Talvez o caso mais revelador, no entanto, tenha vindo do Tribunal de Justiça de Sergipe. Ali, a sentença de primeiro grau havia indeferido liminarmente o pedido de um consumidor, ao excluir os empréstimos consignados do cálculo do mínimo existencial — com base, exatamente, no dispositivo do Decreto nº 11.150/2022 que o STF já havia declarado inconstitucional. Sem os consignados, a renda disponível parecia confortável: R$ 4.901,64. Reincorporados os consignados, como determina o STF, a realidade era outra: 78,85% da renda comprometida, restando apenas R$ 1.036,61 para o consumidor viver. Note-se: um valor superior a R$ 600,00 — e ainda assim o TJ-SE cassou a sentença, porque entendeu que nem mesmo esse número, por si só, encerra a análise. A tese de julgamento fixada foi taxativa:
“1. É inconstitucional a exclusão das dívidas de crédito consignado do cálculo do mínimo existencial para fins de caracterização do superendividamento. 2. A verificação da condição de superendividamento exige instrução probatória, sendo indevido o indeferimento liminar da petição inicial com base em análise abstrata da renda do consumidor.” (TJSE, 1ª Câmara Cível, Apelação Cível nº 202600735444, Rel. Desª Ana Bernadete Leite de Carvalho Andrade, j. 30.06.2026)

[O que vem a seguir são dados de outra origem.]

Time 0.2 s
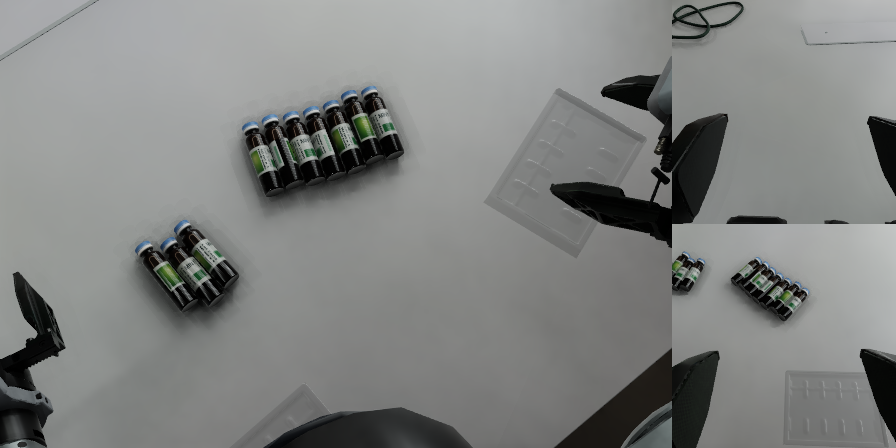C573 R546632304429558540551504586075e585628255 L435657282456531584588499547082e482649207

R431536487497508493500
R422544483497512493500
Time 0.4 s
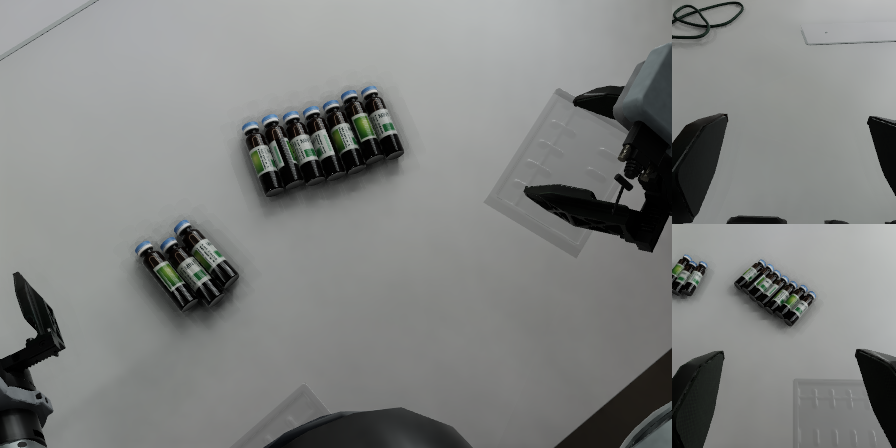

E o acórdão foi buscar, no próprio Informativo do STF, a frase que talvez resuma com mais precisão o espírito do julgamento das ADPFs:
“a Corte fixou o entendimento de que o mínimo existencial constitui categoria jurídica de conteúdo variável, que não se deixa reduzir, de forma rígida e definitiva, a um valor único e abstrato.”
Categoria jurídica de conteúdo variável. Não uma cifra. Não uma linha divisória que separa, de um lado, quem merece proteção e, de outro, quem não merece. É esse o ponto que os quatro julgados, cada um a seu modo, vêm reafirmar.
O que fica
Há algo profundamente humano nesses processos que os números, sozinhos, não conseguem contar. Um homem que paga em dia todos os seus consignados e ainda assim vê a esposa e a filha adoentadas disputarem espaço no orçamento com o boleto do banco. Um professor que descobre, ao somar suas dívidas, que deve mais do que ganha. Um trabalhador que, depois de pagar tudo que lhe cobram, sobra com pouco mais de mil reais — quantia que, no papel do decreto, pareceria suficiente, mas que, na vida real, não é.
O superendividamento não é uma abstração regulamentar. É a experiência concreta de não conseguir chegar ao fim do mês sem sacrificar aquilo que sustenta a dignidade de uma pessoa e de sua família. E é justamente por isso que o STF recusou-se a resolver esse drama com uma fórmula fixa. Reconheceu que R$ 600,00 pode orientar, mas não pode decidir sozinho. Determinou que o valor seja revisto, tecnicamente, ano após ano. E deixou claro que, no caso concreto, cabe ao juiz — não ao decreto — dizer se aquela pessoa, com aquela renda e aquelas dívidas, ainda tem condições de viver com dignidade.
Essa é a mensagem que os Tribunais de Justiça do Paraná, de São Paulo e de Sergipe começam a repetir, cada um com suas próprias palavras, mas com o mesmo fundo de verdade: o mínimo existencial não é uma linha no decreto. É a vida de quem está do outro lado do processo.